The GLP-1 phenomenon will unfold over years as we learn what happens when millions take appetite-suppressing medications indefinitely. The MAHA movement—a tangle of legitimate concerns about food quality wrapped in an administration I wouldn’t trust to run a lemonade stand—is attempting to reshape institutional food policy in ways that won’t be visible for a decade. These are slow stories with no moment of arrival.
Covering the Slow Stories
We should be writing about the same big projects every year, finding new angles as circumstances evolve. The regenerative farming movement in 2025 looks different than in 2020. New research has emerged. New companies have scaled. New policies have passed or failed. The story advances even when there’s no single moment to announce.
Find the human moments inside systemic stories. A farmer three years into transition, watching soil tests improve. A plant breeder tasting the variety they’ve spent seven years developing. These moments are as compelling as any viral video—they just require more effort to find.
And stop apologizing for complexity. The idea that people can’t follow complicated, slow-moving stories is a lie we tell ourselves to justify lazy storytelling. People binge multi-season television with dozens of characters. They track sports dynasties over decades. They follow true crime cases for years. They master fantasy football leagues requiring hundreds of players. They maintain encyclopedic knowledge of cinematic universes spanning twenty-plus films. They spend hundreds of hours in video games with lore so dense it requires wikis to navigate.
We don’t have short attention spans. We have selective attention spans. People will follow anything—no matter how complex or slow—if it’s told well and they care about the outcome. The failure to make food systems legible isn’t a problem with the audience. It’s a problem with how we’ve been telling the story.
The Prediction I’ll Make Every Year
Transparent supply chains shouldn’t need to “trend.” Neither should fair wages for food workers or agricultural practices that don’t deplete soil. These aren’t innovations. They’re baseline ethics. Calling them “emerging trends” is like calling healthcare access “on trend” or describing “not polluting the water supply” as a hot new movement. The fact that basic dignity for workers and basic stewardship of land still get framed as forward-thinking tells you how broken the baseline is.
The annual cycle has trained us to treat the trivial and the essential as if they belong in the same bracket. We spend weeks dissecting a viral confection while barely sustaining a conversation about farmworker housing, drought policy, or the fact that we’re losing topsoil faster than we’re building it.

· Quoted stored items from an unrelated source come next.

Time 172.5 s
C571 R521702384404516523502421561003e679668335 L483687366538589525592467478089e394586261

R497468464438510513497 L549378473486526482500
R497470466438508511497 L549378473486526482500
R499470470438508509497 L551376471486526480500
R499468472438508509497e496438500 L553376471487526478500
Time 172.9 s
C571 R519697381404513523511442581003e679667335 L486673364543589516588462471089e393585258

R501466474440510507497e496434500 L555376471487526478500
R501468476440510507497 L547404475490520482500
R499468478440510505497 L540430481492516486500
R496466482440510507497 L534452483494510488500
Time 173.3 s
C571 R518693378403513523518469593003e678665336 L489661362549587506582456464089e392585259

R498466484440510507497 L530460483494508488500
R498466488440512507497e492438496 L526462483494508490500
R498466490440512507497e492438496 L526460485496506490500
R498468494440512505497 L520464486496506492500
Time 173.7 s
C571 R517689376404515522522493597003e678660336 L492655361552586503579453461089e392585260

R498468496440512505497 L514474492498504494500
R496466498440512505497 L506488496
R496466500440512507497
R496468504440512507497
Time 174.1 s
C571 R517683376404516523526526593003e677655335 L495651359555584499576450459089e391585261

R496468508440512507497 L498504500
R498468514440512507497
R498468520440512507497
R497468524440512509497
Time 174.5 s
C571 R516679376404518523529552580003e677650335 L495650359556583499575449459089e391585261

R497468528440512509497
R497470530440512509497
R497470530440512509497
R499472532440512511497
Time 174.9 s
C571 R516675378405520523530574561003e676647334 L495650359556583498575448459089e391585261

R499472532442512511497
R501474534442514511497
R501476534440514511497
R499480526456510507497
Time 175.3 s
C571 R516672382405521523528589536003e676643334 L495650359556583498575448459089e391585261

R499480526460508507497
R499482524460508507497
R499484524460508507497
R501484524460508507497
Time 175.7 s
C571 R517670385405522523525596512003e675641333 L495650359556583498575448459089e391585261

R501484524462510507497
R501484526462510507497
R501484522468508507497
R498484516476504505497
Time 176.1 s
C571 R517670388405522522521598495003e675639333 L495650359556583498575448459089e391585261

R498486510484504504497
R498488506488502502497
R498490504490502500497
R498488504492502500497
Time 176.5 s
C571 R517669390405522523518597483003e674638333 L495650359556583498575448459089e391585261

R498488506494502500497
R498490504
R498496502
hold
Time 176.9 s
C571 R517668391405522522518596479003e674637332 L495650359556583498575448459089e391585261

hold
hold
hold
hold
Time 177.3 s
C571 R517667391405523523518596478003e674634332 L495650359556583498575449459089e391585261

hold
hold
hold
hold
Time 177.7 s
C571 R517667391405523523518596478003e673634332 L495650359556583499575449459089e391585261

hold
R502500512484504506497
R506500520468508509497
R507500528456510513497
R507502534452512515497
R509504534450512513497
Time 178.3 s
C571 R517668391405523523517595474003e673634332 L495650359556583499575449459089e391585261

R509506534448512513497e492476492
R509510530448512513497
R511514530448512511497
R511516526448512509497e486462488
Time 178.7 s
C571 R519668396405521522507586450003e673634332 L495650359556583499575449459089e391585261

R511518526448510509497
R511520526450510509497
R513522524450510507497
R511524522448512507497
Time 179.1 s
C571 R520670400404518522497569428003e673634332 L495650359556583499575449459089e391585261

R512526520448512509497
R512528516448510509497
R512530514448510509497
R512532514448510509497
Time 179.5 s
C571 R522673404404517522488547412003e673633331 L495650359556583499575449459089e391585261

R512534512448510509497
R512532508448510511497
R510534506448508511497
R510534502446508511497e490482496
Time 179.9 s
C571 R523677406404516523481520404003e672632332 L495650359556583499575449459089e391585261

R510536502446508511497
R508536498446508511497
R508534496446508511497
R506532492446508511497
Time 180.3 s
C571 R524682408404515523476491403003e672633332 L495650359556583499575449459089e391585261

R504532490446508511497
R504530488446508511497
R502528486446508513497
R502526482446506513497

So here’s my prediction for 2026, offered with full awareness of the irony: what I hope will trend is the end of how we currently do food trends. The end of annual prediction cycles that mistake novelty for significance. The end of treating the calendar as if food systems operate on fiscal years.
What I hope becomes fashionable is patience. Sustained attention. The radical act of caring about the same things year after year, not because they’re trending, but because they matter. I hope it becomes embarrassing to ask “what’s the next big thing?” and prestigious to ask “what happened to the last thing we said mattered?”
That probably won’t photograph well. It definitely won’t go viral. But a food culture worth building would be one capable of holding more than twelve months of memory—one that can attend to slow work without needing it to be novel, that doesn’t require a crisis to be photogenic before it earns attention.
The shifts that actually matter will keep unfolding whether or not they make a trend list. They just need people willing to keep paying attention after the algorithm moves on.